We need those dispensing justice to be intimately familiar with the miscarriage of justice. We need them to be acting in the person of Christ, to be his ambassadors, looking out for those who are oppressed and bringing in justice. And so, yes, a Latina justice- a woman of colour- can offer something unique, and is better in this position that a white man. She is better able, on average, to represent who Christ is.

But only on average. There are plenty of Latinas who would make poorer justices than plenty of white men. And that's why we need a wise Latina- someone who knows how to dispense justice with that gentle rain from Heaven, the quality of mercy not strained.

5.14.2009

On Nudity and Culture

There has been a big brouhaha of late over Obama's course decision about no releasing hundreds of new photographs of the atrocities committed by the US military at Abu Ghraib. During the campaign, Obama stated unequivocally that they should be released. Now he's not releasing them because he doesn't want US servicemen to be attacked because of what's on the photos. Many are suggesting that the photos aren't being released because they would show the extent of the atrocities- that it wasn't just a few bad apples, but in fact a covert policy of the US military to demean and torture. And if that's true, higher heads would roll. But there's a completely different reason why these photos shouldn't be released.

They shouldn't be released because of the reason that the original photos should never have been released. Yes, the photos should be investigated, and every individual who was responsible for these actions should be fully prosecuted. But the photos should be viewed only by those who need to seem them directly- defense and prosecuting attorneys, and judges and juries.

It was quite clear that the perpetrators of Abu Ghraib knew what they were doing. They were making use of Arab cultural norms and fears to intimidate and demean their prisoners. They used Arab dislike of homosexuality to put Arab men in compromising positions. But more to the point, they used the Arab conventions against nudity to attack their prisoners.

This isn't only true in Arab culture. It's a widely held Middle Eastern belief, found even with Noah at the time that the Genesis stories were being told and written. Nudity is inappropriate- to a far greater degree than we find in Western culture. In early hadith in Islam, one is told that even a husband and wife should never be completely naked in front of each other. (It is unknown, naturally, how much these particularly hadith are followed. But even today, there are imams calling for this to be followed.) In the wider Arab and Middle Eastern culture, the shame of nudity never transfers to the person viewing, but rather to the person viewed; to the one who is naked. That person is exposed in front of others, in a culture where what others view is paramount above all else. These are shame cultures, not guilt cultures.

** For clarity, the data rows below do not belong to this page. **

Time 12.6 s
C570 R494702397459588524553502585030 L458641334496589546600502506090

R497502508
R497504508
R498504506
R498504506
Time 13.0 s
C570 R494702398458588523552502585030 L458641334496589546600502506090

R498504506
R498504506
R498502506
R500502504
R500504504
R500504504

Thus, when the perpetrators of Abu Ghraib took pictures of nude Arab men, they were knowingly attempting to shame them. When we allowed those pictures to be reproduced in newspapers and the American nightly news, ostensibly in order to reveal America's crimes to the world, we were unknowingly assisting the perpetrators of Abu Ghraib in their crimes. We were increasing the shame of the Arab victims a thousand fold, beyond the wildest dreams of the evildoers of Abu Ghraib.

Now we hear that there are more pictures, hundreds more. This can only mean more shame, for more people. Haven't they suffered enough at our hands? Is there any reason to assist the perpetrators of Abu Ghraib? Prosecute them, certainly. But let us end the suffering of our victims. Don't publish these photos.